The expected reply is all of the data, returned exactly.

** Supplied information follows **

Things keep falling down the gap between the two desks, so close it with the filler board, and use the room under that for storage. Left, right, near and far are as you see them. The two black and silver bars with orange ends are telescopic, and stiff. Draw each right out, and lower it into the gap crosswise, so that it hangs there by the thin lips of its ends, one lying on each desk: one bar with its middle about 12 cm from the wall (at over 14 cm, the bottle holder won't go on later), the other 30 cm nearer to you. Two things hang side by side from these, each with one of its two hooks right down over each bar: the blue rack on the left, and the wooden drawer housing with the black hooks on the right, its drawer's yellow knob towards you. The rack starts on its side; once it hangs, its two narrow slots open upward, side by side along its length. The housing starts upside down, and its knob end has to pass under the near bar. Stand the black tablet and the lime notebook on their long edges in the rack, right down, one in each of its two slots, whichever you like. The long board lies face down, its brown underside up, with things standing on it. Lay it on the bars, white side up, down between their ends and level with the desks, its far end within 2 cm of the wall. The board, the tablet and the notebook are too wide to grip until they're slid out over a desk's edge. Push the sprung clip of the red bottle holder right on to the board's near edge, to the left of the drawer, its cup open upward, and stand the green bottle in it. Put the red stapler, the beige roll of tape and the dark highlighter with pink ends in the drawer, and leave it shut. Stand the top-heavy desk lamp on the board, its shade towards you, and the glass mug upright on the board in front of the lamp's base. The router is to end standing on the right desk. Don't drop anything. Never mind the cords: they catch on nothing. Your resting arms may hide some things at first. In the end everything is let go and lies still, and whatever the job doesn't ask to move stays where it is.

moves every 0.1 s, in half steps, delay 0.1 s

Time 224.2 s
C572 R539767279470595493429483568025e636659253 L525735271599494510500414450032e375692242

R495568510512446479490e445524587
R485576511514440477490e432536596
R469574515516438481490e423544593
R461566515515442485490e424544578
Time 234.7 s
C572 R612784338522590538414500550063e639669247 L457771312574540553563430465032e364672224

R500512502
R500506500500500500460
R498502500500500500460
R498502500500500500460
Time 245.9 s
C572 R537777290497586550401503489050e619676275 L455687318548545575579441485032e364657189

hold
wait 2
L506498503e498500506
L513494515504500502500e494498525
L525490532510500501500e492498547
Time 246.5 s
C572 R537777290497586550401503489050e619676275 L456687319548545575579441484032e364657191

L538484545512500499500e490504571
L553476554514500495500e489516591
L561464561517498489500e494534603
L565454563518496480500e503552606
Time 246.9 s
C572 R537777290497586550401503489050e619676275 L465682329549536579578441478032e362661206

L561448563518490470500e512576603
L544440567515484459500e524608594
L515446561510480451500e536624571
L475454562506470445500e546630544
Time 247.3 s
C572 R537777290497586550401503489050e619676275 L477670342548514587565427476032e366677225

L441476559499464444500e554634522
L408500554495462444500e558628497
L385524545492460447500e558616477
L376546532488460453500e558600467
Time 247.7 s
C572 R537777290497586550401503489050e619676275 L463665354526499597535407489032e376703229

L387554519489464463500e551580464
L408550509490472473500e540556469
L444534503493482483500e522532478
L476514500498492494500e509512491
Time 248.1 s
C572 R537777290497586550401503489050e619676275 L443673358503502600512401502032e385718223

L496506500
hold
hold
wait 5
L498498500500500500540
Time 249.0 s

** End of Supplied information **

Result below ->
Things keep falling down the gap between the two desks, so close it with the filler board, and use the room under that for storage. Left, right, near and far are as you see them. The two black and silver bars with orange ends are telescopic, and stiff. Draw each right out, and lower it into the gap crosswise, so that it hangs there by the thin lips of its ends, one lying on each desk: one bar with its middle about 12 cm from the wall (at over 14 cm, the bottle holder won't go on later), the other 30 cm nearer to you. Two things hang side by side from these, each with one of its two hooks right down over each bar: the blue rack on the left, and the wooden drawer housing with the black hooks on the right, its drawer's yellow knob towards you. The rack starts on its side; once it hangs, its two narrow slots open upward, side by side along its length. The housing starts upside down, and its knob end has to pass under the near bar. Stand the black tablet and the lime notebook on their long edges in the rack, right down, one in each of its two slots, whichever you like. The long board lies face down, its brown underside up, with things standing on it. Lay it on the bars, white side up, down between their ends and level with the desks, its far end within 2 cm of the wall. The board, the tablet and the notebook are too wide to grip until they're slid out over a desk's edge. Push the sprung clip of the red bottle holder right on to the board's near edge, to the left of the drawer, its cup open upward, and stand the green bottle in it. Put the red stapler, the beige roll of tape and the dark highlighter with pink ends in the drawer, and leave it shut. Stand the top-heavy desk lamp on the board, its shade towards you, and the glass mug upright on the board in front of the lamp's base. The router is to end standing on the right desk. Don't drop anything. Never mind the cords: they catch on nothing. Your resting arms may hide some things at first. In the end everything is let go and lies still, and whatever the job doesn't ask to move stays where it is.

moves every 0.1 s, in half steps, delay 0.1 s

Time 224.2 s
C572 R539767279470595493429483568025e636659253 L525735271599494510500414450032e375692242

R495568510512446479490e445524587
R485576511514440477490e432536596
R469574515516438481490e423544593
R461566515515442485490e424544578
Time 234.7 s
C572 R612784338522590538414500550063e639669247 L457771312574540553563430465032e364672224

R500512502
R500506500500500500460
R498502500500500500460
R498502500500500500460
Time 245.9 s
C572 R537777290497586550401503489050e619676275 L455687318548545575579441485032e364657189

hold
wait 2
L506498503e498500506
L513494515504500502500e494498525
L525490532510500501500e492498547
Time 246.5 s
C572 R537777290497586550401503489050e619676275 L456687319548545575579441484032e364657191

L538484545512500499500e490504571
L553476554514500495500e489516591
L561464561517498489500e494534603
L565454563518496480500e503552606
Time 246.9 s
C572 R537777290497586550401503489050e619676275 L465682329549536579578441478032e362661206

L561448563518490470500e512576603
L544440567515484459500e524608594
L515446561510480451500e536624571
L475454562506470445500e546630544
Time 247.3 s
C572 R537777290497586550401503489050e619676275 L477670342548514587565427476032e366677225

L441476559499464444500e554634522
L408500554495462444500e558628497
L385524545492460447500e558616477
L376546532488460453500e558600467
Time 247.7 s
C572 R537777290497586550401503489050e619676275 L463665354526499597535407489032e376703229

L387554519489464463500e551580464
L408550509490472473500e540556469
L444534503493482483500e522532478
L476514500498492494500e509512491
Time 248.1 s
C572 R537777290497586550401503489050e619676275 L443673358503502600512401502032e385718223

L496506500
hold
hold
wait 5
L498498500500500500540
Time 249.0 s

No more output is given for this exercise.